He read History at Univ. On leaving Univ, he

worked with Power-Sames Accounting Machines

in Birmingham, and later became Information

Systems Director at Trafalgar House. His brother

Donald came up to Univ in 1955.

1951:

JOHN JOSEPH HOULT

(Eton and Stellenbosch University) died early in

2020 aged 90. He read Law at Univ, and then did

National Service in the RAF from September 1953.

THE REVD DAVID JOHN

READING MOSELEY

(Maidstone GS) died on 26 February

2020 aged 89. This obituary is based

on information from an obituary in

The Guardian, and from his son Paul

who came up to Univ in 1983:

In 1966 the crossword setter

known to Guardian solvers as Gordius

entered a Guardian puzzle-writing

competition.
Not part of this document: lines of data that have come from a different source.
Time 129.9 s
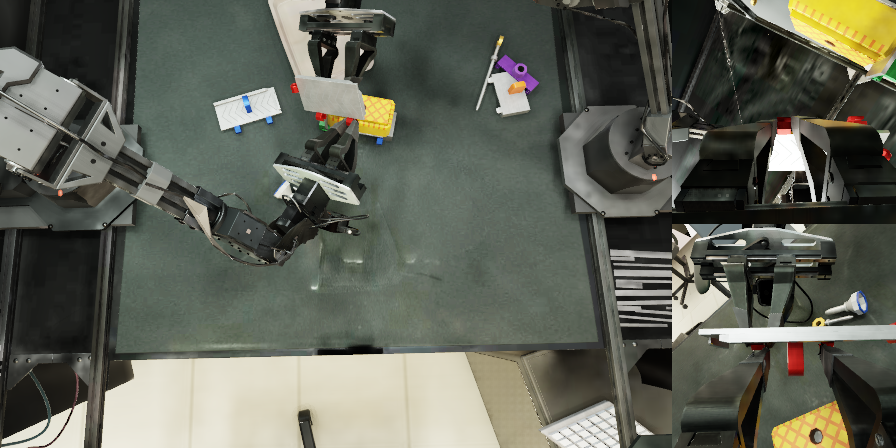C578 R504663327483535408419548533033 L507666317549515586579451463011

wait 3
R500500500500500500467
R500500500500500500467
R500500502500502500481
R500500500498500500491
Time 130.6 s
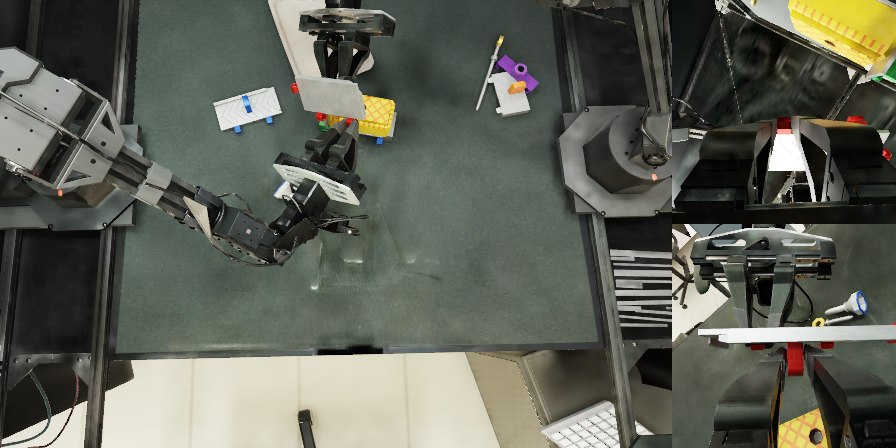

He was successful, but also received

a telling-off. “There are one or two things that

I would not normally let through,” chided the

crossword editor, John Perkin. “Booze is slang and

you use it twice.” The identities behind setters’

pseudonyms were usually unknown, and, given his

often irreverent clues, few guessed that Gordius

was a parish priest: the Reverend David Moseley.

Despite serving the church in the Conservative

constituency of Honiton, Devon, Moseley became

increasingly left of centre, and Gordius’s puzzles

incorporated wry references to capitalism and

politicians. “Transport unfortunately isn’t arriving,”

for example, was an anagram for Virgin Trains.

Brought up in Weavering, Kent, David

attended Maidstone Grammar School and found

his faith from the inspirational Tom Prichard, vicar

of the nearby village of Boxley. After National

Service he went up to University College in

1951, though he later recalled he would have

preferred to have read English or history rather

than mathematics. From there he trained at Wells

Theological College and following ordination in

1956 took a curacy in Lancashire. His first parish

was in Port-of-Spain, Trinidad where he and his

wife Philippa spent four happy years before

returning to the UK in 1963 to be Vicar of St

Paul’s, Bedminster, in Bristol.

When the Guardian announced its

competition for compilers, he used

the “slack days” following Christmas

to create a puzzle. His first clue –

“Experts say be prepared for traffic

delay in the west (6,6)” – is as good

as cryptics get: it reads completely

plausibly, but also asks the solver to

“prepare” the letters of “experts say be”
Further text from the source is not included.